Dennoch lähmte Haar in den vergangenen Monaten eine erbitterte Kontroverse. Wegen umstrittener Aushänge in den Wahllokalen musste auf Anordnung des Landratsamts sogar ein zweites Mal abgestimmt werden. Bereits im Juli verpasste das Bürgerbegehren mit 2521 Stimmen das Quorum (3048). Diesmal war das Ergebnis noch deutlicher und für die immer wieder auch emotional agierende Gruppierung "Mia san Haar" ein Denkzettel. Dass das Quorum nicht erreichen würde, war von vielen erwartet worden; aber nicht, dass viele Haarer die Mühen auf sich nehmen würden, ins Wahllokal zu gehen und mit "Nein" zu stimmen. Von 3689 abgegebenen gültigen Stimmen entfielen 2023 auf das Bürgerbegehren, 1666 Stimmen richteten sich gegen dessen Forderung.

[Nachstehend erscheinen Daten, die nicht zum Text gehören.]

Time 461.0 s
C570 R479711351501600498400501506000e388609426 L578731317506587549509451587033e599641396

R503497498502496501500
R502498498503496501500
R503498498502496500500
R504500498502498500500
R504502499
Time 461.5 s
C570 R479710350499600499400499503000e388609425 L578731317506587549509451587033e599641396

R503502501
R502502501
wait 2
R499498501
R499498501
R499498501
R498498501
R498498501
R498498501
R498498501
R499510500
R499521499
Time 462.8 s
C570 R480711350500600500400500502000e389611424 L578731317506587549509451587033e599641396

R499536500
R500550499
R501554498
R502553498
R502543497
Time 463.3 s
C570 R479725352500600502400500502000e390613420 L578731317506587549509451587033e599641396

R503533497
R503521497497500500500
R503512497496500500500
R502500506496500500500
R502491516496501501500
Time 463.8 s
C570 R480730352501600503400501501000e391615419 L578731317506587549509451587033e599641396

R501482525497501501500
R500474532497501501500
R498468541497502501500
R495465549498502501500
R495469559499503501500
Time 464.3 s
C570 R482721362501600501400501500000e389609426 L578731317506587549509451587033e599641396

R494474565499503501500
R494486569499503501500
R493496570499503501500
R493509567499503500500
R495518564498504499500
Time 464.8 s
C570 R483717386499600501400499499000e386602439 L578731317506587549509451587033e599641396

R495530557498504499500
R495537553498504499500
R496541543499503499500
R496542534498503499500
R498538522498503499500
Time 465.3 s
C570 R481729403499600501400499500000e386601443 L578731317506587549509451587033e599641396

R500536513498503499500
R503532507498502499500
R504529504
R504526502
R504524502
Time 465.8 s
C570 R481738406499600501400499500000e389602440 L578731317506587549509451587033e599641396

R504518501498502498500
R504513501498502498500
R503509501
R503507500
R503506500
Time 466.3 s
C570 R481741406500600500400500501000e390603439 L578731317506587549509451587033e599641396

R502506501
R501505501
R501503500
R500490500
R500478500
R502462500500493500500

Bürgermeisterin Müller sagte in ihrer Sellungnahme, "mit emotionaler Stimmungsmache kann man in Haar keinen Blumentopf gewinnen". Das Resultat sei ein Auftrag an den Gemeinderat, sich über bauliche Fragen den Kopf zu zerbrechen und Entscheidungen zu treffen. Haar stehe für Vielfalt. Als bedauerlich bezeichnete es Müller, dass der "Gedanke der Bürgerbeteiligung" durch die Querelen "schweren Schaden" genommen habe.

Diesen Satz nahm BI-Vertreter Florian Polster am Sonntagabend im Rathausfoyer zum Anlass für den Zwischenruf, dass das nicht Schuld von "Mia san Haar" sei. Das Rathaus müsse sich die geringe Wahlbeteiligung - sie lag bei 24,2 Prozent - anschreiben lassen, weil es den Bürgern angeblich das Gefühl vermittelt habe, sowieso nichts bewegen zu können. "Unglaublich", rief jemand erbost dazwischen. Als CSU-Fraktionschef Dietrich Keymer die Bürgermeisterin dafür rügte, dass sie selbst an Stelle der zuständigen Abstimmungsleiterin das vorläufige Ergebnis des Bürgerentscheids verkündete, folgten weitere Unmutsäußerungen. Das Rathaus sei nicht in der Lage, Dinge sauber zu trennen, sagte Keymer.

Dieser kündigte an, die CSU werde, soweit geboten, weiter als kritische Stimme auftreten. "Wir gehen unseren geraden Kurs weiter." Der Vorsitzende der Freien Wählergemeinschaft, Ralf Schmoigl, sagte, er habe es eigentlich schon als "klares Ergebnis" angesehen, dass das Bürgerbegehren im Juli das Quorum verpasst gehabt habe. Mike Seckinger (Grüne) rief dazu auf, zu einem "konstruktiven Stil" im Gemeinderat zurückzukehren. Anstatt zu streiten, solle die Energie in die Lösung anstehender Probleme fließen.